There are two same objects whose class index are 4 in the image I used. So, the TensorRT5.0 SSD and official SSD’s detection output is right at least, but TensorRT4.0 SSD’s detetion output misses one object. They have the same output at softmax, so there are reasons to doubt that the detection plugin in TensorRT4.0 has something wrong.

I also compared the TensorRT4.0 SSD and the official SSD at pascal voc dataset. The Softmax and previous layers’ output are almost the same between these two model, but there is a big difference after detection_output layer.

With the same input picture, the official SSD’s detection_output layer can output 55 bounding boxes with the confidence threshold 0.01, although most of the bounding boxes’ confidence are below 0.1.

But the TensorRT4.0 SSD’s detection_output can output only 8 bounding boxes.

The effective objects are just two or three, so this issue dosen’t affect the final detection results at pascal voc.

But when I switch to my own dataset, this issue affect the final detection results seriously as mentioned above.

I also tested the same detection at TensorRT 5.0 SSD. In a strange way, the Softmax’s output is different with the official SSD a little, but the detection_ouput’s output is very similar, e.g. TensorRT5.0-SSD can output 51 bounding box.

And with my own dataset, the TensorRT 5.0 SSD’s result is OK, there is no missing detection.

After some exploration, I found that this phenomenon appears only in TensorRT 4.0.

So, I am wondering is the createSSDDetectionOutputPlugin’s source code in TensorRT5.0 different with TensorRT4.0?

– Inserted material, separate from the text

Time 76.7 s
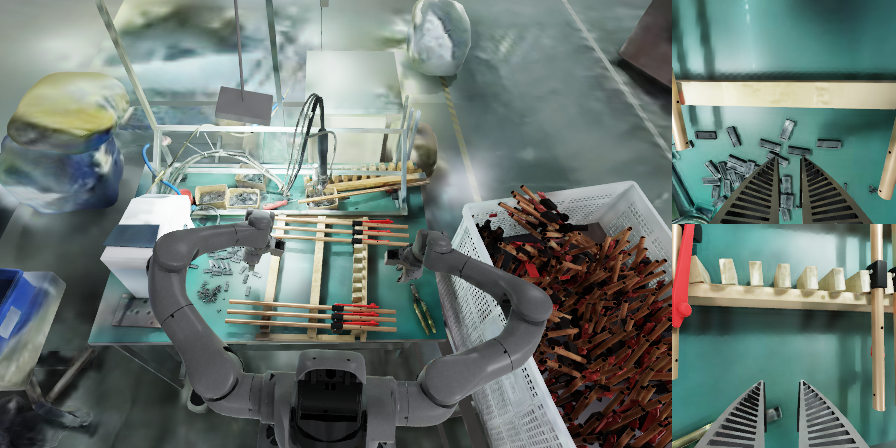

Due to my project needs, I should deploy the model to my Jetson TX2 finally, so I have to use TensorRT4.O because TensorRT5.0 is not available yet for jetson TX2. If I can’t solve this problem, the only way is to rewrote the detection plugin.

Hello,

many improvements and fixes have been committed for TensorRT 5.0 from 4.0. If you’d like to preview TRT5.0 for the Jetson platform, please consider trying JetPack 4.1.1 Developer Preview
, which contains TRT 5.x

But the release note said JetPack 4.1.1 Developer Preview only supports the NVIDIA Jetson AGX Xavier Developer Kit, not mentioned the Jetson Tx2.

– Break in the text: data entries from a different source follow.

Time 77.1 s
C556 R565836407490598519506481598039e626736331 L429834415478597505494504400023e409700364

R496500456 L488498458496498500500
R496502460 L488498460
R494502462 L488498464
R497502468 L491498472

And during the installation, at the step to select the development environment, there is only one option: Jetson AGX Xavier Developer Kit. Or is it supports all Jetson platforms including TX2?

I’m not sure if it’s possible to flash the os and cuda/cudnn etc. directly for Jetson TX2.

Can I extract only tensorrt 5.0 and just put it on my jetson TX2? Because I don’t want to upgrade the whole system in order to upgrade Tensorrt5.0.

If I can’t flash os and tensorrt5.0 through Jetpack4.1, my current system will be broken, and I have to reflash os and tensorrt4.0 through Jetpack3.3. And these unnecessary and useless operations are exactly what I don’t want to do, It takes too much time for me.